Rights for Robots

When considering whether robots might one day have rights, it’s relevant to ask not just what those rights will mean for them but what they will mean for us.
“Do we want to prohibit people from doing certain things to robots not because we want to protect the robot, but because of what violence to the robot does to us as human beings?" asks Northeastern University professor Woodrow Hartzog. If we treat human-like robots as things, might we increasingly see people like objects?
One of the key conflicts between AI and humans today, though, is the idea that robots will “take our jobs”. However, all too often, we’re looking at this from the wrong perspective.
“When robots replace jobs in an office, people are expecting there to be a robot called Fred, and Fred is going to be replacing so-and-so, but it’s not like that,” says Lydia Gregory, Co-Founder at FeedForward AI.
“It’s software and the software is not going to be an entity that you can define as a robot, most of the time. It’s hard to define it as one robot that will take the job of one human or one robot that will take the job of ten humans,” she says. “It’s software that will do things that mean a certain number of humans are not required for that particular job.”
What’s more, while there is scope for automating tasks that are highly ordered and repetitive, AI tools will more often augment the abilities of humans rather than replacing them (think Garry Kasparov playing chess with AI assistance following his defeat by Deep Blue).

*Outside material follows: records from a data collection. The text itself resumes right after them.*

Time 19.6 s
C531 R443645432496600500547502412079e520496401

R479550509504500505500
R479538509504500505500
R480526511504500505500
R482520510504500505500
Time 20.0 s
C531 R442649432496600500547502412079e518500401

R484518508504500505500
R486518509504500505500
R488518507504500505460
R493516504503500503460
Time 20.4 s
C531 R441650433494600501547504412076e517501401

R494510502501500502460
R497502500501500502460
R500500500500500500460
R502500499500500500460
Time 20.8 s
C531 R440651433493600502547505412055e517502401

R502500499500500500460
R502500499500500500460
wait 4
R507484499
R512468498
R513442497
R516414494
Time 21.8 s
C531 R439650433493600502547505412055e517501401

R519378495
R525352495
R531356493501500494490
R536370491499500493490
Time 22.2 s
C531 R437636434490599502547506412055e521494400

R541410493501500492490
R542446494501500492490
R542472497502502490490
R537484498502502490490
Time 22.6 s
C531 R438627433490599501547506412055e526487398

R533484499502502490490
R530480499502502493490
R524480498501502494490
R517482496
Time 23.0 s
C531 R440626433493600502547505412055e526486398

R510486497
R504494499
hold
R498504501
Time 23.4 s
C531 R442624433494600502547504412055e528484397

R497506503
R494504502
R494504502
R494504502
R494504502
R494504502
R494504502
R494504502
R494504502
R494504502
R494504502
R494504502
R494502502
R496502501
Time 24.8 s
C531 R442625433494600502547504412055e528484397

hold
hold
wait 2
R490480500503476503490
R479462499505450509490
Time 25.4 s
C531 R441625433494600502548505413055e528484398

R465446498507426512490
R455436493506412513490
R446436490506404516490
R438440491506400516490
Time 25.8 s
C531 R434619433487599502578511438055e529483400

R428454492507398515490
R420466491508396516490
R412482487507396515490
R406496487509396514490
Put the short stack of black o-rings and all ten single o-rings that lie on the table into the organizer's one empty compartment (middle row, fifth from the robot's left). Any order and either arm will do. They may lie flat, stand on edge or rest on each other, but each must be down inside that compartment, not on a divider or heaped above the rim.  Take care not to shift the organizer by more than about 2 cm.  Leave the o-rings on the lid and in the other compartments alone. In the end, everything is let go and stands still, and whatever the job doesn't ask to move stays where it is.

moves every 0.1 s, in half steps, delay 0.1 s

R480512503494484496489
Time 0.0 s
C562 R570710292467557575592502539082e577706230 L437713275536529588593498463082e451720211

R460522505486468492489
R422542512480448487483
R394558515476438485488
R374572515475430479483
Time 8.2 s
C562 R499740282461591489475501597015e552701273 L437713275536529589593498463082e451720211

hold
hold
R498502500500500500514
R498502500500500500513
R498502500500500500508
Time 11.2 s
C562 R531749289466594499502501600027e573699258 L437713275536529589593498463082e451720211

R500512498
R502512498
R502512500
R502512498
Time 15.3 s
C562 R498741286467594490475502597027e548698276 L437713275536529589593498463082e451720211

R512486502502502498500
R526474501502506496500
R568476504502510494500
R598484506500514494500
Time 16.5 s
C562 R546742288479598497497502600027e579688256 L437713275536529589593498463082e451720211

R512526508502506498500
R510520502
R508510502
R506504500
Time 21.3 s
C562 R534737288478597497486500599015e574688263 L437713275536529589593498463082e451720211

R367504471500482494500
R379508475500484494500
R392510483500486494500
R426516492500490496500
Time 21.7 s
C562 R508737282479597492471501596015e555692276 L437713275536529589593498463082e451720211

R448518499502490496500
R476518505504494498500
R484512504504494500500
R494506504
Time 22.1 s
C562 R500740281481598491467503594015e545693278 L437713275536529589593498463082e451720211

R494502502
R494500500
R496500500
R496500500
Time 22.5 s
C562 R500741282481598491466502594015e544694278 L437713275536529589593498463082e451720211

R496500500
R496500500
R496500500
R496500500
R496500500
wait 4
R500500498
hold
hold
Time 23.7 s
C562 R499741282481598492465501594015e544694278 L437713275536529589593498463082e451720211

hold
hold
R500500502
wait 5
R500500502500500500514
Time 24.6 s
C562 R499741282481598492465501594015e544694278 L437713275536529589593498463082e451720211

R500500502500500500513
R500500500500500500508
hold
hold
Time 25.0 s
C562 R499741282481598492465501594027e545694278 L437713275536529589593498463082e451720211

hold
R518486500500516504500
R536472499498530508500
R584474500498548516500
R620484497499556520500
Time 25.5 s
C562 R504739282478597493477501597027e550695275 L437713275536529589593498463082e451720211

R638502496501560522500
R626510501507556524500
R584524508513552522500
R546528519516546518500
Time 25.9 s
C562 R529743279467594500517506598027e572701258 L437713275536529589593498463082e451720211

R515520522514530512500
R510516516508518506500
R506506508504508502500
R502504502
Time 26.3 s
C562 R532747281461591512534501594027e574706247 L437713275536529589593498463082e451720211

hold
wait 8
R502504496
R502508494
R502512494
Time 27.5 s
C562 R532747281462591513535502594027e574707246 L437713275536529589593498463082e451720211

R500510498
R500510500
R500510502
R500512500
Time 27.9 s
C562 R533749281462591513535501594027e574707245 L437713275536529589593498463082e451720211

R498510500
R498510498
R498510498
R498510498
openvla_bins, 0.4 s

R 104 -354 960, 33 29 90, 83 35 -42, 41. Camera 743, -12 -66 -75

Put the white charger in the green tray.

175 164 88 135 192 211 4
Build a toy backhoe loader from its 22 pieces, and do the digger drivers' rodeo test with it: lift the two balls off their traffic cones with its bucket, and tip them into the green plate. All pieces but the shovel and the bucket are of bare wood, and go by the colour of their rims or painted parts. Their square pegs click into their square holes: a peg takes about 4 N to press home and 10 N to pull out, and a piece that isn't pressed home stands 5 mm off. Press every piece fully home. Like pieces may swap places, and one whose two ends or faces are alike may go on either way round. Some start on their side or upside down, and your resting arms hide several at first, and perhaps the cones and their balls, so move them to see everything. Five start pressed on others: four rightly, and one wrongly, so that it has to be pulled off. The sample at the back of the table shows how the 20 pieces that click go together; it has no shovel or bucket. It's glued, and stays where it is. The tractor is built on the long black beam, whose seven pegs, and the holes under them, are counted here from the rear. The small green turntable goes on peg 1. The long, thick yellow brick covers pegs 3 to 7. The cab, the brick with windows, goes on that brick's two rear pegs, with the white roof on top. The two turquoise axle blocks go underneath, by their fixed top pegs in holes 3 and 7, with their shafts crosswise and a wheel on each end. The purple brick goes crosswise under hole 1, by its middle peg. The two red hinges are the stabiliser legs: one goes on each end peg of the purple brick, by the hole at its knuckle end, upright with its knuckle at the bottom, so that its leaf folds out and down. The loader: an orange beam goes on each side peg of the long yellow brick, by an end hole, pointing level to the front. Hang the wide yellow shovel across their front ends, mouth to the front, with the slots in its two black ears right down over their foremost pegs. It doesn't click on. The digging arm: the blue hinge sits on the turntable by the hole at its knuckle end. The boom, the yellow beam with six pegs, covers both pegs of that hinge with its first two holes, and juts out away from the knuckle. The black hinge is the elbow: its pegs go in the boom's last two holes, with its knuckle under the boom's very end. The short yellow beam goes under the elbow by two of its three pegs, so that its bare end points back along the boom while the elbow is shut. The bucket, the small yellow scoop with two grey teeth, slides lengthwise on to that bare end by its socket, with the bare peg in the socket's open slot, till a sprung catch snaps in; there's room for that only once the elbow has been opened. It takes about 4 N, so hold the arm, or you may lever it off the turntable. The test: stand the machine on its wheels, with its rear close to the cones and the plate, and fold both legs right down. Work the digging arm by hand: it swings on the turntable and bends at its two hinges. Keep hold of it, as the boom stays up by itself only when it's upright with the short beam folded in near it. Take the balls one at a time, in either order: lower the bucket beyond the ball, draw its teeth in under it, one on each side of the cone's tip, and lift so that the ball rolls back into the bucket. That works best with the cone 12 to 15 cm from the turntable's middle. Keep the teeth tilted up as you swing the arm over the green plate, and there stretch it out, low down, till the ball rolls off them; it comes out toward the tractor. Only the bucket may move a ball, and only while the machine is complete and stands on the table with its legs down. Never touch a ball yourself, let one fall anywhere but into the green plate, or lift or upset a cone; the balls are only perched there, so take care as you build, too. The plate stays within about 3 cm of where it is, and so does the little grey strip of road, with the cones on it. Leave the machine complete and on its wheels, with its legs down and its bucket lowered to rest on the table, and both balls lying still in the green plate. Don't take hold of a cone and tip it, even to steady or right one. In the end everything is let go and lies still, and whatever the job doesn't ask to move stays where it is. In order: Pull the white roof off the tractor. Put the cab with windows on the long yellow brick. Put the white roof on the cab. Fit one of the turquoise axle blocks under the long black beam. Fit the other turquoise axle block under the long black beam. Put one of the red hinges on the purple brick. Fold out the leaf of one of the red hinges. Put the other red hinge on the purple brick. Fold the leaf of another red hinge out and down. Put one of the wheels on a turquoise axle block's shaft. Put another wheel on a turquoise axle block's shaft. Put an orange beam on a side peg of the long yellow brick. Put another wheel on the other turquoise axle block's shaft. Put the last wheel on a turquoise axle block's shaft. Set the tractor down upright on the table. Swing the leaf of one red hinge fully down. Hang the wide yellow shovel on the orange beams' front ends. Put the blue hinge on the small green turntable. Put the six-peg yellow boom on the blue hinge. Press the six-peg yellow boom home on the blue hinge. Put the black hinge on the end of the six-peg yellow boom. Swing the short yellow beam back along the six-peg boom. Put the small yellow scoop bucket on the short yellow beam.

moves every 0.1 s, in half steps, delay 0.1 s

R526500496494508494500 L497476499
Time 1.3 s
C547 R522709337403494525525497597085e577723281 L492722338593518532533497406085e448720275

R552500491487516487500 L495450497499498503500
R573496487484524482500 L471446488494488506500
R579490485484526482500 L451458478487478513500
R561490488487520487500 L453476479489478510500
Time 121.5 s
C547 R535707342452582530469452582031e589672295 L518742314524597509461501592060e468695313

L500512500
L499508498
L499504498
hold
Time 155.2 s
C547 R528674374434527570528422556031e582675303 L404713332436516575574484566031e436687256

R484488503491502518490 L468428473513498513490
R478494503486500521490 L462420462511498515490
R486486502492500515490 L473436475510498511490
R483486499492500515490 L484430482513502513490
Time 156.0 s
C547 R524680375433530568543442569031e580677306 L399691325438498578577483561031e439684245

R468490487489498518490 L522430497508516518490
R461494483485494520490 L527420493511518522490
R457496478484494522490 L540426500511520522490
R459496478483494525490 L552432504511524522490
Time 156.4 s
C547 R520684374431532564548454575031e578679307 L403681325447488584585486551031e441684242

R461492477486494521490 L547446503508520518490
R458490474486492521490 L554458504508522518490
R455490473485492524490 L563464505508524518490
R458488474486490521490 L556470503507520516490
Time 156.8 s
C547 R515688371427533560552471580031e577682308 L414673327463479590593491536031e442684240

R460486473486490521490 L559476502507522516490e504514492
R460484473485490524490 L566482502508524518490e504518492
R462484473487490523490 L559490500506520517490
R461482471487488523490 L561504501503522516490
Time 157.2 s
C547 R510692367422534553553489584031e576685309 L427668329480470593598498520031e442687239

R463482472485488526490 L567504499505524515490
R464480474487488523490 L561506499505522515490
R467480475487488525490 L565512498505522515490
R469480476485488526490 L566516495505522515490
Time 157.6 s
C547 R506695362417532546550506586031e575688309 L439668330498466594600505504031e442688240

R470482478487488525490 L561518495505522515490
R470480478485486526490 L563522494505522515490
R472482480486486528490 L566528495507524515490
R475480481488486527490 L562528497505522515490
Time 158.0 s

Where AI does work autonomously, it remains desirable for humans to have oversight of precisely what it does and why.
For example, it was recently revealed that Amazon had attempted to automate its hiring processes with a machine learning algorithm – but the weighting of the system’s training data meant that it actively discriminated against female applicants.
In another case, it was reported that an algorithm used in US courts to assist sentencing based on the likelihood of reoffending demonstrated racial bias. Findings suggested that black defendants were predicted to have a higher incidence of recidivism than was actually the case – and that the opposite was true when it came to white defendants.
This is perhaps the key ethical dilemma for AI today – how far can algorithms be trusted to operate without human interaction? And how far should humans trust their output? There’s then the question of what interacting with simulations of life will do to us.
Mark Goldfeder, a law professor and rabbi, had the following advice. “[If I see something that for all intents and purposes looks human], I cannot start poking it to see if it bleeds,” he wrote. “I have a responsibility to treat all that seem human as humans, and it is better to err on the side of caution from an ethical perspective.”
In the meantime, we might do well to be polite to Alexa (regardless of Roko's basilisk).